Validation of the 5-gene signature in GSE13213 dataset
Next, we validated the prognostic model in the GSE13213 dataset. Similarly, the 107 patients were stratified into high-risk and low-risk groups by the median risk score value (Fig. 4A). PCA and t-SNE analysis suggested that patients with different risks were well separated into two different groups (Fig. 4B and C). Also, patients in the high-risk group had a higher probability of earlier death (Fig. 4D) and achieved significantly worse OS than those in low-risk group (Fig. 4E). The predictive power of our prognostic model was satisfactory (Fig. 4F).

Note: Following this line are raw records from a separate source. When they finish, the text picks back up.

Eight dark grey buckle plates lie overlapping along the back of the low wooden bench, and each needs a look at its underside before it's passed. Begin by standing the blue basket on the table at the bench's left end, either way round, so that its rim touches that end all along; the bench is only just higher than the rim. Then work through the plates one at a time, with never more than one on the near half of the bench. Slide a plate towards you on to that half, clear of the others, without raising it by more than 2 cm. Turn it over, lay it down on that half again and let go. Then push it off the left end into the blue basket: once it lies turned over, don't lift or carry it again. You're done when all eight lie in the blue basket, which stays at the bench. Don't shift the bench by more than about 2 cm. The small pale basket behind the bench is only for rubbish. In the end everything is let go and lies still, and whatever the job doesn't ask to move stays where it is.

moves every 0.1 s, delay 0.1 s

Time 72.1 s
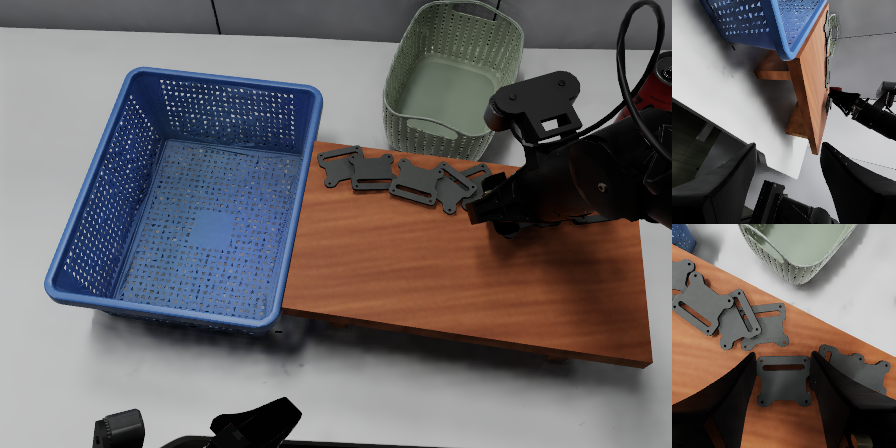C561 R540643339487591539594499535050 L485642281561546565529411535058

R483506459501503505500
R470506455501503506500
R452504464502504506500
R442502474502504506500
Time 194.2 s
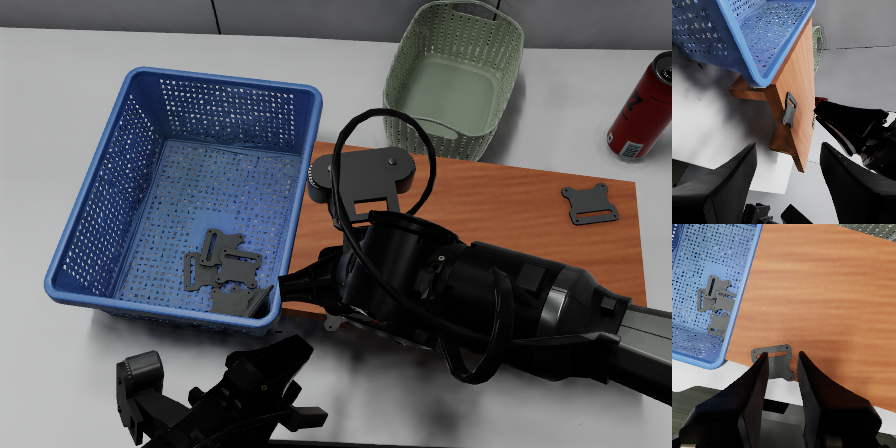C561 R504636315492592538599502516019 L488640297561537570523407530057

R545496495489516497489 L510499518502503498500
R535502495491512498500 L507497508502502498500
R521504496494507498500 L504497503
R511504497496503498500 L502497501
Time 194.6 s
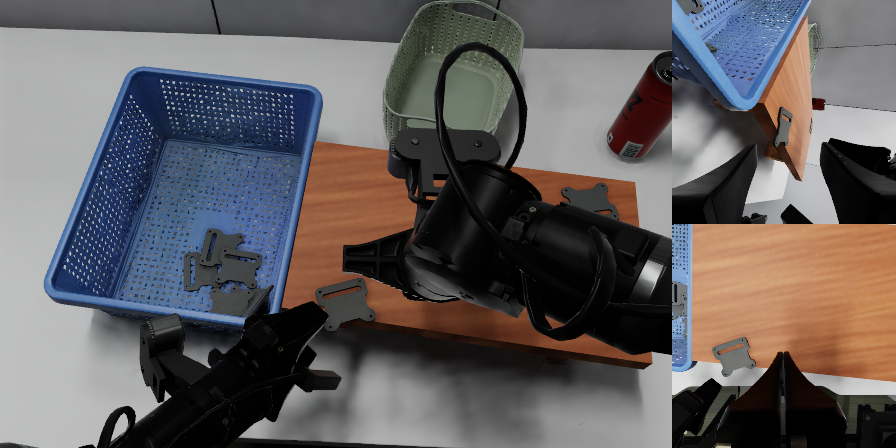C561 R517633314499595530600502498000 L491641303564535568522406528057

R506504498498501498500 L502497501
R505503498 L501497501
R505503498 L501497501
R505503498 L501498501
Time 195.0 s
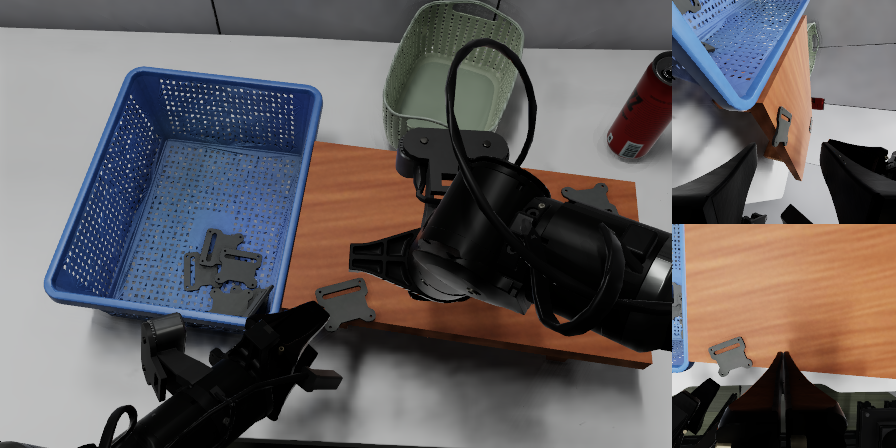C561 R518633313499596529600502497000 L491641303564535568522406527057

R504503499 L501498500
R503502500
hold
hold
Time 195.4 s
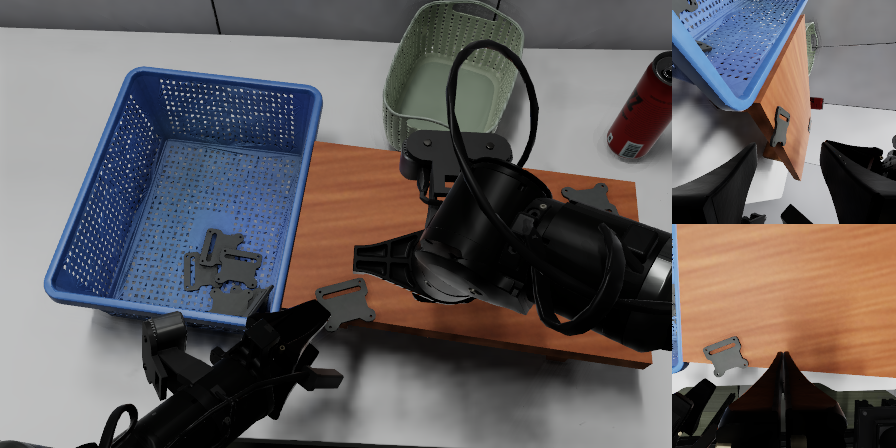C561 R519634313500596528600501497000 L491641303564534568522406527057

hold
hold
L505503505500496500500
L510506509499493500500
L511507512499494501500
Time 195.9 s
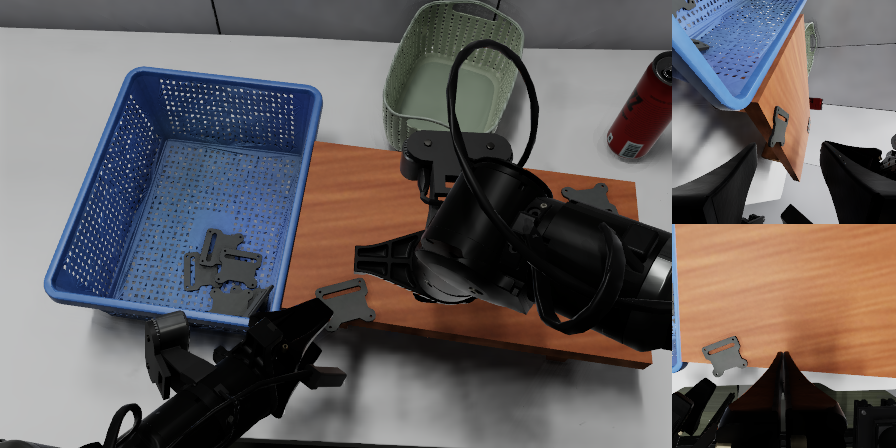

Furthermore, the risk score was identified as an independent predictor of OS by both univariate analysis (HR: 5.18; 95% CI: 1.8–14.92; P < 0.01) and multivariate Cox regression analysis (HR: 5.59; 95% CI: 1.79–17.44; P < 0.001; Table S2). Collectively, these findings suggested that our prognostic model also had strong power in GSE13213 dataset.
Functional enrichment analysis
GO enrichment and KEGG pathway analysis were performed to explore the functional roles of the DEGs in the TGCA LUAD cohort and GSE13213 dataset. GO analysis showed that the DEGs were mostly enriched in several immunity- and ferroptosis-related biological processes and molecular functions (P < 0.05; Fig. 5A and B). KEGG analysis showed that DEGs were mostly enriched in the ferroptosis pathway and immune-related pathways such as human T-cell leukemia virus 1 (HTLV-1) infection pathway (P < 0.05; Fig. 5C and D). These results suggested that there may be a crosslinking between ferroptosis and tumor immune in NSCLC.
To further uncover the correlation between the risk score and immune status, the enrichment scores of diverse immune cell subpopulations and related functions or pathways with single-sample gene set enrichment analysis (ssGSEA) were further quantified. Interestingly, the antigen presentation process, including the score of aDCs, iDCs, APC co-stimulation and HLA were significantly different between the low risk and high risk group in the TCGA cohort (P < 0.05; Fig. 6A and B). APC co-inhibition and HLA class were significantly lower in high-risk patients than that in high-risk patients (P < 0.05; Fig. 6B). Comparisons in the GSE13213 dataset identified the differences of HLA class, Type I -IFN response and Type II -IFN response (P < 0.05; Fig. 6C and D). In particular, the scores of macrophages and mast cells were the most statistically different between the two risk groups in both the TCGA cohort and the GSE13213 dataset, which was consistent with the findings in the GO enrichment analysis.